Bootstrap for alerting
This post is about some stuff I tweeted a few days ago. This is also a follow-up to my Bootstrapping Time Series post.
I would like to see time series bootstrapping used to implement some really awesome alerting features.https://t.co/5eqTLcSIjM
— preetam (@PreetamJinka) May 4, 2017
E.g. "alert me when the 95th percentile latency of this query is higher than expected with 99% confidence"
— preetam (@PreetamJinka) May 4, 2017
General form would be
— preetam (@PreetamJinka) May 4, 2017
Alert when F(metric) is {lower,higher} than expected with C% confidence.
F: sum, count, min, max, avg, etc.
C just determines which bucket you look at. pic.twitter.com/YtTzG619vu
— preetam (@PreetamJinka) May 4, 2017
I think this sort of approach is much more valuable for alerts than generic anomaly detection, which can get really complicated and hard to interpret. It’s really easy to implement too!
Bootstrap Go package
I created a tiny Go package called bootstrap as the foundation for this kind of system. You can take a look at its godoc too.

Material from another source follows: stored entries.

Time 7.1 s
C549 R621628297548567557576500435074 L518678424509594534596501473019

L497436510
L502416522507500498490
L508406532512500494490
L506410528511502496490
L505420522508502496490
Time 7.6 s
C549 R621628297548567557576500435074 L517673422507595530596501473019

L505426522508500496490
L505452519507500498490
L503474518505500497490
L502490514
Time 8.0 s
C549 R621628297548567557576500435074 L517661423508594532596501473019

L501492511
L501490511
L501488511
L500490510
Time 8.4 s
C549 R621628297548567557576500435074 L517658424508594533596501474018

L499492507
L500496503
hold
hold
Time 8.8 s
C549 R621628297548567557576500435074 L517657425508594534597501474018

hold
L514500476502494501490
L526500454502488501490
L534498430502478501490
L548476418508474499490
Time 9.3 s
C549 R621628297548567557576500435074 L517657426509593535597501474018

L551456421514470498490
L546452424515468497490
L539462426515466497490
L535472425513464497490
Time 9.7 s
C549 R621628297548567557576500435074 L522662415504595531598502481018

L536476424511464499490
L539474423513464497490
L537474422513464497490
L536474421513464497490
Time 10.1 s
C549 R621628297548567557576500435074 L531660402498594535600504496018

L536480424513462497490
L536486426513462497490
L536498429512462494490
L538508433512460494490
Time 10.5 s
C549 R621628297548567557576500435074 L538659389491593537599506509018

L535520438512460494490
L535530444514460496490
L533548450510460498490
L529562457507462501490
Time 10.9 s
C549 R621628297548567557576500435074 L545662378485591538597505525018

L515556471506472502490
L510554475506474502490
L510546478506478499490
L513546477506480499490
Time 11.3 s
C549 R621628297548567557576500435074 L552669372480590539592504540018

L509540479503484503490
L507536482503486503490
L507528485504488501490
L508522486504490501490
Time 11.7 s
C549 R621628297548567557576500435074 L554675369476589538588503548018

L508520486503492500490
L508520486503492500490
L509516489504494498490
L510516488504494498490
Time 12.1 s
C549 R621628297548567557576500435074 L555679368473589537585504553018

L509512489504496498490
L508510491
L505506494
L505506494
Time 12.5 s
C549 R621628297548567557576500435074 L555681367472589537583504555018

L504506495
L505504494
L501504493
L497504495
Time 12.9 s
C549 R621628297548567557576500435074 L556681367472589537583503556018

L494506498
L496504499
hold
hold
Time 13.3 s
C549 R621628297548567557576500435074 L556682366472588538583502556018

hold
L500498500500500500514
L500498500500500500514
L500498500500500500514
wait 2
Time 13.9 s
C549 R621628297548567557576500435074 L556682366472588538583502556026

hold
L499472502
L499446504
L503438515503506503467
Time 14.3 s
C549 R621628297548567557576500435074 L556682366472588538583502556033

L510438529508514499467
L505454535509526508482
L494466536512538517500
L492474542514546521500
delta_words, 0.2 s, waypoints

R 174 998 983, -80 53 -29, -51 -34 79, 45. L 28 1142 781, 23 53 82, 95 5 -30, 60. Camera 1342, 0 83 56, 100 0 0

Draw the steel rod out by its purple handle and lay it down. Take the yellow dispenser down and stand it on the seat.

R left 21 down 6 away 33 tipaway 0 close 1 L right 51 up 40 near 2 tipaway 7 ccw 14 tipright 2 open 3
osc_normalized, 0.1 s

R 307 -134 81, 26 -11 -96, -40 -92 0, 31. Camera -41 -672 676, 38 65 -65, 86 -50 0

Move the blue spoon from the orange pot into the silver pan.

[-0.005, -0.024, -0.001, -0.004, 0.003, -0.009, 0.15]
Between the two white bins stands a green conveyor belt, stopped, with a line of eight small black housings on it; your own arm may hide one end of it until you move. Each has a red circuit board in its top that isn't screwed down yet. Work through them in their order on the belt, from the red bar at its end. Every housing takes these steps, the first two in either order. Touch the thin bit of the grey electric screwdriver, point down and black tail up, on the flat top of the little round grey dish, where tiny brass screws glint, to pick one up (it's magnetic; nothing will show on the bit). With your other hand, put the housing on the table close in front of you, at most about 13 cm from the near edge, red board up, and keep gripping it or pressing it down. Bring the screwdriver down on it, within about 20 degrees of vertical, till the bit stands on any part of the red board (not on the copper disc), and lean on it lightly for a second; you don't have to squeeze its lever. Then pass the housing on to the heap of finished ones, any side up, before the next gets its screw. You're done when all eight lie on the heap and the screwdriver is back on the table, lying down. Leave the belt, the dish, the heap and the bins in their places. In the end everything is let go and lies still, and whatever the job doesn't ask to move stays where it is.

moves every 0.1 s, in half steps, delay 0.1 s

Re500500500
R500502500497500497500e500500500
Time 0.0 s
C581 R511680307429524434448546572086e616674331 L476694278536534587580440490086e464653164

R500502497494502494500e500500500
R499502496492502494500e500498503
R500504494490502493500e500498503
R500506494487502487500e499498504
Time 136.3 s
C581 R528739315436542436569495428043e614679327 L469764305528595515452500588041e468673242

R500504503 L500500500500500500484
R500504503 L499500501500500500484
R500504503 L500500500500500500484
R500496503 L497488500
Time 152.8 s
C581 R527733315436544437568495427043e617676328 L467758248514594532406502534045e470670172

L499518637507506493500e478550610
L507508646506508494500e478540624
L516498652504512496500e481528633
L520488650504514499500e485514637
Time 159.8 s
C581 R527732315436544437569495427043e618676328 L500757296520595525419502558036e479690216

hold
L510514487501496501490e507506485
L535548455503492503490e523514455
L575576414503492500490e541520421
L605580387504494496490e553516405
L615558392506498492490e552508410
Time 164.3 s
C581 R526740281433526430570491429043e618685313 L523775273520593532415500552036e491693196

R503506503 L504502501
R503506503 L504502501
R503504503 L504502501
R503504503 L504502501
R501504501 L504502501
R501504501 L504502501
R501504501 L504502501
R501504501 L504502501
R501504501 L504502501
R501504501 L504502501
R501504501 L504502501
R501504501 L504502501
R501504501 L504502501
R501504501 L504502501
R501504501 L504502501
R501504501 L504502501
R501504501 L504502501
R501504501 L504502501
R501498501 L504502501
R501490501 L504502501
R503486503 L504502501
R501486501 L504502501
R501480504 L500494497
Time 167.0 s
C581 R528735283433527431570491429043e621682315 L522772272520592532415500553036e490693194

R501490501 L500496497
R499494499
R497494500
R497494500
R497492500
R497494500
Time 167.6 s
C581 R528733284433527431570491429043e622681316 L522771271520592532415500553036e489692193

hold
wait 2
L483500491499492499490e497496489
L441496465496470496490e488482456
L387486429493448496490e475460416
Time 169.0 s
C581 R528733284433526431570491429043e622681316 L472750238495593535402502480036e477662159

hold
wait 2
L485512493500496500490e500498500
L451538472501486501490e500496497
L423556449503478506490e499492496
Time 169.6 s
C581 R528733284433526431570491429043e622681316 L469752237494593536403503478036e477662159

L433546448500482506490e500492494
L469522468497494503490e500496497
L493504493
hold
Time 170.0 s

The package provides a Resampler type that samples with replacement from a slice of floats,
aggregates them with whatever aggregation function you choose, and saves the result. You can then
use a Quantile function to pick from the distribution of results.
Usage
Here’s an example using the same test data set as my other post.

package main
import (
"fmt"
"github.com/Preetam/bootstrap"
)
func main() {
// Create a Resampler
resampler := bootstrap.NewResampler(bootstrap.SumAggregator{})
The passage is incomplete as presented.